From this concept it has become clear that there is no direct continuity between the protoplasm of one cell and the next and that definite points of contact between nerve fibres can be recognized.
This concept is applicable to the nervous system of all animals. A syncytial organization is recognized only in some of the giant fibres of invertebrates, the enteric plexus of the leech, and perhaps at certain points in nerve nets (Bullock, 1959b: Mackie, I960).
This concept was staunchly supported by the findings of Harrison (1907) but it was championed by the work and arguments of Raymon y Cajal (1909-11, 1934).
Harrison, by his simple hanging drop method, observed growing neurons and noted that the processes extending from them had enlarged ends, from which fine filaments often extended.

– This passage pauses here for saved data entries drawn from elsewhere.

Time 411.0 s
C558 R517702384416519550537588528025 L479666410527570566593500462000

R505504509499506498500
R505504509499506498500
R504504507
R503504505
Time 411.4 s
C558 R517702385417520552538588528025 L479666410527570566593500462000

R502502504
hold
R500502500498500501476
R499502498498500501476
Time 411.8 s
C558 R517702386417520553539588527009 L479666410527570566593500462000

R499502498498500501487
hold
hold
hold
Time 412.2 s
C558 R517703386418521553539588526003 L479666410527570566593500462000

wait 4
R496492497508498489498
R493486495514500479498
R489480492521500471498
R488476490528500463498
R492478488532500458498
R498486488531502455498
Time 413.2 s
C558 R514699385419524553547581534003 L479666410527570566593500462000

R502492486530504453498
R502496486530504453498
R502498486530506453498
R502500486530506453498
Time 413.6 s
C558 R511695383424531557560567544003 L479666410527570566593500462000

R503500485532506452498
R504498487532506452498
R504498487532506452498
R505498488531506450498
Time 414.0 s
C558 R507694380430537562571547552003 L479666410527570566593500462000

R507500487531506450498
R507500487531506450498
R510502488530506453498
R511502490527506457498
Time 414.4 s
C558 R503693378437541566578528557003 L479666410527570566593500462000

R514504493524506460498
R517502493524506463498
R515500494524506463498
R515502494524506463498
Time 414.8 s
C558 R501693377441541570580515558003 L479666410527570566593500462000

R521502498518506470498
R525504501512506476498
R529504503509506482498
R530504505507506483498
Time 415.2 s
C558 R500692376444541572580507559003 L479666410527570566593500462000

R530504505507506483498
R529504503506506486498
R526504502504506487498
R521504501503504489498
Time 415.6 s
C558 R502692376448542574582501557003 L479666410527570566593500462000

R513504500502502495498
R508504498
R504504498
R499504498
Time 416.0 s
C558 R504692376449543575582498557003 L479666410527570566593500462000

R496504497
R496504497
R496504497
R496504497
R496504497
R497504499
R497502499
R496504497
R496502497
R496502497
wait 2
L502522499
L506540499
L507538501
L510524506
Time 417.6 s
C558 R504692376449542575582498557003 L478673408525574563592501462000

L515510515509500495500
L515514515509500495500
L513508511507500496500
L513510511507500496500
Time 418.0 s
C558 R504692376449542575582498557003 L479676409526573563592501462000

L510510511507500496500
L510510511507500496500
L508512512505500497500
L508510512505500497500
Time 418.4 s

These processes grew out of the nerve cell body into the medium, and it appeared that all cells were separate.
It might be noted that the mechanisms by which neurons grow and extend fibrous processes during embryological development are still not known.
Nor are the mechanisms known by which neurons make the proper connections to other neurons or to effector cells (Levi-Mont- alcini, 1965). Recently Le Gros (1963) has tried to observe the connections in the nervous system.
The neuron doctrine was finally substantiated by the electron microscope, which showed that neurons, like most other cells, were bounded by a unit membrane whose presence prevents cytoplasmic continuity between adjoining cells of the nervous system.
The gap separating neurons is small (~75 to 400A wide), and in some cases there is a fusion of the outer layers of two unit membranes at neuronal junctions.